The upshot of it all was that she went back to her little cottage in the same temper that she had left it—and behind that temper was a sinking feeling. This was going to be a prime topic of conversation for the entire winter. And there was not one thing that she could do about it. Until something just as sensational took their minds off it, she’d be gawked at and talked about and whispered over until the thaw and hard work took peoples’ minds off scandal.
She put her purchases away, put the eggs to boil, cleaned out a squash and tucked it into a corner of the fireplace to bake, then stood at her window and found that she was torn between wanting to sit down on the floor and bawl like a child, and wanting to break something.
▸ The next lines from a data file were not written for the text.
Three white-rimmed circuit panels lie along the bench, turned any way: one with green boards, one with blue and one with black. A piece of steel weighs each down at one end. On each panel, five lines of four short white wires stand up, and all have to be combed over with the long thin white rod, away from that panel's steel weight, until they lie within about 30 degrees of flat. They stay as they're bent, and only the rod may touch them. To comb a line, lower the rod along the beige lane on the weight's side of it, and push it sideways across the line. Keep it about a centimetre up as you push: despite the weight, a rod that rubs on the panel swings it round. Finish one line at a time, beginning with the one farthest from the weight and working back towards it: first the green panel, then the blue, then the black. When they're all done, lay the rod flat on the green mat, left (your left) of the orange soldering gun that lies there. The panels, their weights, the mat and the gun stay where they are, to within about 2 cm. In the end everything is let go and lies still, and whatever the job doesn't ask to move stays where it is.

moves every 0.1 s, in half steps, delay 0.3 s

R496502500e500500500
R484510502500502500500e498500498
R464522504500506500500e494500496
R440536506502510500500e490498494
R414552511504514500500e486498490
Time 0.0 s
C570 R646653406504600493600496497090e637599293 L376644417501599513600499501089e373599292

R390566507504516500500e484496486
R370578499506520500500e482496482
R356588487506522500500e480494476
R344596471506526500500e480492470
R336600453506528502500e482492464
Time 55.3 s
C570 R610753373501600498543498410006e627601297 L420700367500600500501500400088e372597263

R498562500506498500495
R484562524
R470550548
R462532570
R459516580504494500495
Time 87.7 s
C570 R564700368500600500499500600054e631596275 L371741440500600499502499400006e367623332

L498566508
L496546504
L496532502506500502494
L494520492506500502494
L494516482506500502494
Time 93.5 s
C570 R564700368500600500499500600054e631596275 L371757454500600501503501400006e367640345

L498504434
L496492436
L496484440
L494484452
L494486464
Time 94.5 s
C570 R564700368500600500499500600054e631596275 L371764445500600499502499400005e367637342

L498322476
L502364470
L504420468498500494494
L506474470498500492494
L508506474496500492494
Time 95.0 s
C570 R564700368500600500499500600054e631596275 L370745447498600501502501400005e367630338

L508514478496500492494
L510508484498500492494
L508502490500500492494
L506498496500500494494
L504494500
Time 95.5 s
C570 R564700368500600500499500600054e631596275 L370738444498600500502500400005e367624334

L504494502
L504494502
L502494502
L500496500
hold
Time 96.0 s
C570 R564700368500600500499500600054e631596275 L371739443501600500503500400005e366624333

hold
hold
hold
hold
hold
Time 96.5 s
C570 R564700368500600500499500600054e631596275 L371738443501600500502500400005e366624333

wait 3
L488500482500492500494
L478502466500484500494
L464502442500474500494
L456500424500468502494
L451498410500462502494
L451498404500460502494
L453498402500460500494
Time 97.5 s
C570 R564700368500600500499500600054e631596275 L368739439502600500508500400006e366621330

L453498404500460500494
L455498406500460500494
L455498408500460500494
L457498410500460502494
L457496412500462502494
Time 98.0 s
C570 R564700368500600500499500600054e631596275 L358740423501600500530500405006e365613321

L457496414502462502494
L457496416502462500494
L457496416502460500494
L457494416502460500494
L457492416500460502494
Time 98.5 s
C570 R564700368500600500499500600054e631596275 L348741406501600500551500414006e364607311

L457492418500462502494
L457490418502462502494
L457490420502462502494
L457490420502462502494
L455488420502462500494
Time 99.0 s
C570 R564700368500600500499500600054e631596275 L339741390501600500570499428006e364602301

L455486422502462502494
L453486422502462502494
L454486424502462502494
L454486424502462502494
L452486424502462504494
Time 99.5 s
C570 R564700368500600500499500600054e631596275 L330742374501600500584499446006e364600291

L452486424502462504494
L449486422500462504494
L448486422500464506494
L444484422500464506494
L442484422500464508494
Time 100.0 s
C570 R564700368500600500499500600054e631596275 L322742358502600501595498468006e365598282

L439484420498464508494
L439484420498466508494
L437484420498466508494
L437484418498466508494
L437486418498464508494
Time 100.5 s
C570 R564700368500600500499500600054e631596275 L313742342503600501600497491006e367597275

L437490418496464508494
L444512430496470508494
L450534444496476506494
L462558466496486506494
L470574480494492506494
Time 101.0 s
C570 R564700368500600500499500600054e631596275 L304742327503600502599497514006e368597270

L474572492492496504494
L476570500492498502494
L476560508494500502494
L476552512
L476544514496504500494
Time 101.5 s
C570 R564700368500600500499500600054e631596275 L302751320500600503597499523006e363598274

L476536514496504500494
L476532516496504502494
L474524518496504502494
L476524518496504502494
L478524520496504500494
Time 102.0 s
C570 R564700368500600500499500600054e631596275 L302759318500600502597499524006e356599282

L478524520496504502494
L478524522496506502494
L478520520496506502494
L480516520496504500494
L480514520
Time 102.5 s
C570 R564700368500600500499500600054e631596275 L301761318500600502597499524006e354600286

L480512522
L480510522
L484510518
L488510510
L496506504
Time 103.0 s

She and her family had always been odd ducks here—the only people whose income came from outside the village, and the only ones who made things that no one in the village could afford. They had always kept to themselves, and when Marya’s father had gone off to be a Herald—
—and had he gone off to be a Herald, after all?—
That isolation had only increased.
She had reacted to the mocking as a child by throwing herself into the work—she did truly love the act and art of the weaving, the more intricate the better—and by going off somewhere no one would bother her and crying. This was often the dyeing shed; since the only way to get a big batch of a consistent color was to dye it yourself, that was what they did. Usually the shed was empty when a big tapestry was being made, so it was a good place to go to cry. Later, when she had mastered the craft of dyeing and was old enough to be trusted alone among all the boiling pots of dye and mordant baths, no one questioned why she wanted to take the job over. It was unpleasant in winter, hot in summer, and some of the dyes stank. Your hands turned colors, and it didn’t wash off, it had to wear off. Her mother was just happy not to have to do it herself.